Imaginez : vous avez levé plus de 220 millions de dollars, vous êtes porté par un ancien cadre de la Gigafactory Tesla et un héritier de la famille Mondavi, vous promettez de révolutionner l’agriculture avec des tracteurs 100 % électriques et autonomes… et puis, un jeudi soir, vous annoncez à vos équipes que vous pourriez tout simplement fermer boutique. C’est exactement ce qui vient d’arriver à Monarch Tractor. Ce qui était encore il y a quelques mois une des pépites les plus sexy de l’AgTech se retrouve aujourd’hui au bord du gouffre. Et cette histoire, aussi brutale soit-elle, dit énormément de choses sur l’état actuel du marché des startups deeptech.
Un memo interne qui ne laisse aucun doute
Jeudi 19 novembre 2025, les quelque 300 employés restants de Monarch Tractor reçoivent un email des RH qui commence doucement… pour mieux asséner le coup de massue. Extraits :
« Le nouveau plan d’affaires permettra à nos clients de lancer des offres d’autonomie en SaaS commercialisées directement aux consommateurs […] Malheureusement, le timing de cette transition met Monarch en risque de fermeture complète. »
– Extrait du memo interne obtenu par TechCrunch
Traduction : on arrête (presque) les tracteurs, on passe full software, et si le cash brûle avant que le pivot fonctionne… rideau.

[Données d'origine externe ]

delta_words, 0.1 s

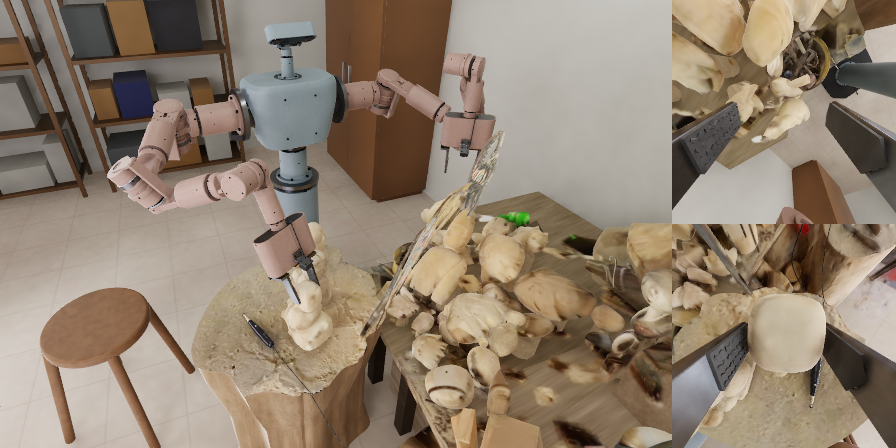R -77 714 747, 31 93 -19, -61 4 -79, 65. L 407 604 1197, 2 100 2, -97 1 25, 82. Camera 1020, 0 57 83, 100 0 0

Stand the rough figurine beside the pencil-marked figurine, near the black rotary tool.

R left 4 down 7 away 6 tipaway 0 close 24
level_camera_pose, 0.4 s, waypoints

L’entreprise prévient déjà qu’elle pourrait licencier jusqu’à 102 personnes de manière définitive. Rappel : fin 2024, elle comptait environ 300 salariés et en avait déjà coupé plus de 10 %. Faites le calcul.
Retour sur une ascension fulgurante
Pour bien comprendre l’ampleur du choc, il faut remonter le fil. Monarch Tractor est fondé en 2018 avec une promesse aussi simple qu’ambitieuse : rendre l’agriculture plus propre, plus sûre et plus rentable grâce à des tracteurs électriques « driver optional ». Le pitch est parfait :
- 100 % électrique → zéro émission
- Autonomie de niveau 4 → le tracteur travaille seul
- Wingspan, le logiciel de gestion de flotte en temps réel
- Ciblage initial : vignobles, vergers, fermes haut de gamme
Le casting est bankable : Mark Schwager (ex-directeur des opérations de la Gigafactory Nevada de Tesla), Carlo Mondavi (oui, les vins Mondavi), Praveen Penmetsa au poste de CEO. Résultat ? Les investisseurs se bousculent. Série A, B, puis un énorme tour de 133 millions de dollars en 2024 mené par Foxconn et d’autres géants. À ce stade, la valuation dépasse le milliard sans trop de difficultés.
500 tracteurs livrés, des photos magnifiques dans les vignobles californiens, des partenariats avec Constellation Brands (le géant du vin)… tout va bien. Jusqu’à ce que ça coince. Très fort.
Les signaux faibles qui auraient dû alerter tout le monde
En réalité, les problèmes s’accumulaient depuis des mois. Liste non exhaustive :
- Départ de Mark Schwager (co-fondateur) en juillet 2025 – il reste au board, mais le signal est mauvais
- Rupture brutale avec Foxconn, leur fabricant sous contrat, début 2025
- Premiers licenciements discrets dès l’été 2025 en Inde et à Singapour
- Une plainte déposée par Burks Tractor (un de leurs premiers revendeurs) accusant Monarch de leur avoir livré des tracteurs « incapables de fonctionner en mode autonome »
Cette dernière affaire est particulièrement gênante. Dans le dossier judiciaire, Burks Tractor parle de véhicules « défectueux » avec des problèmes majeurs de batteries, de logiciels et surtout d’autonomie. Monarch nie, bien sûr, mais le mal est fait : la promesse centrale – le tracteur qui bosse tout seul – semble ne jamais avoir vraiment fonctionné de façon fiable en conditions réelles.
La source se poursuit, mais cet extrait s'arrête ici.